- Take Advantage of Harvest of the Month Training and Materials
- Let’s Move Salad Bars to Schools Resources Available
- New School Wellness Policy Requirements

Take Advantage of Harvest of the Month Training and Materials

Harvest of the Month (HOM) is a nutrition education program designed to expose elementary students to fruits and vegetables. The program can be implemented in a variety of ways within schools and out of school time programs. The program is designed to promote a different fruit or vegetable each month, using a prepared 20 minute lesson/presentation. The lessons provide information about nutritional value, how and where it is grown, and how it can be prepared. The lesson is followed by students taste testing the harvest of the month item.

This program has been implemented by elementary classroom teachers, physical education teachers, parents, community health professional, and Teens as Teachers.

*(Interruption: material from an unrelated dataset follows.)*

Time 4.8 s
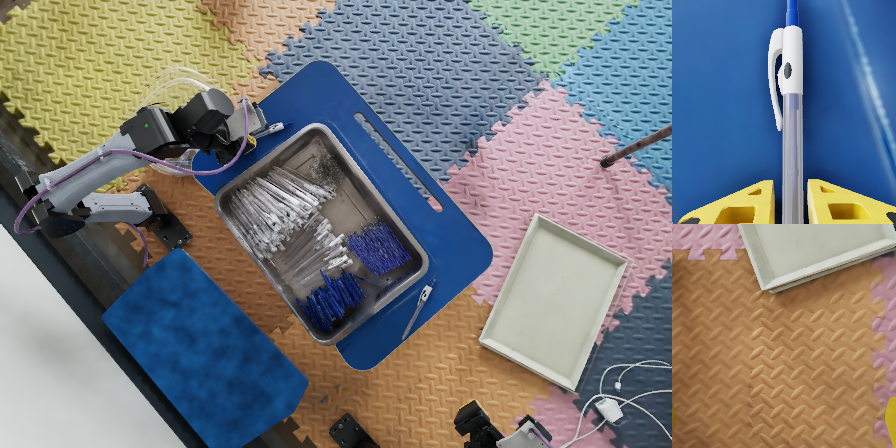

Recipes and shopping tips are sent home to encourage families to try the items at home. The school cafeteria can support the lesson by offering the monthly harvest item on the school lunch menu. Community grocery stores also have been a great partner by promoting Harvest of the Month items in their stores.

There will be three opportunities for receiving training on the Harvest of the Month program: June 5-6, June 12-13, or August 7-8. The training will include HOM implementation as well as gardening techniques and resources. This training is provided through a partnership of the following organizations: Team Nutrition & Coordinated School Health in the Department of Education, SD Discovery Center, SD Extension, and the Department of Health Office of Chronic Disease Prevention and Health Promotion and the Centers for Disease Control and Prevention.

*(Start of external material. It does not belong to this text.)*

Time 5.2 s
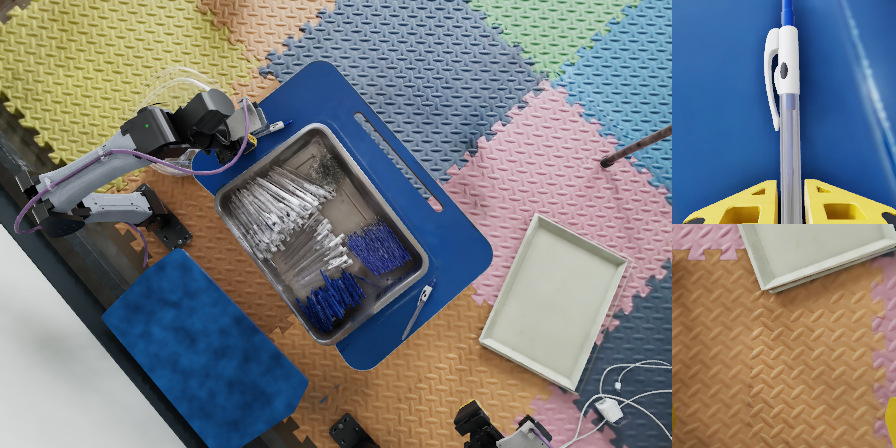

Schools may apply for funds to send two staff members to the training. Additional funding will be available for implementing the program. For more information go to the Harvest of the Month website www.sdharvestofthemonth.org or call Mary Kirk at (605) 773-4718.

Let’s Move Salad Bars to Schools Resources Available

School children eat more fruits and vegetables when they have a variety of choices such as those provided in a salad bar. To accelerate this trend, the “Let's Move Salad Bars to Schools” program is offering incentives to help school lunch rooms become better equipped to provide tasty fruits and vegetables.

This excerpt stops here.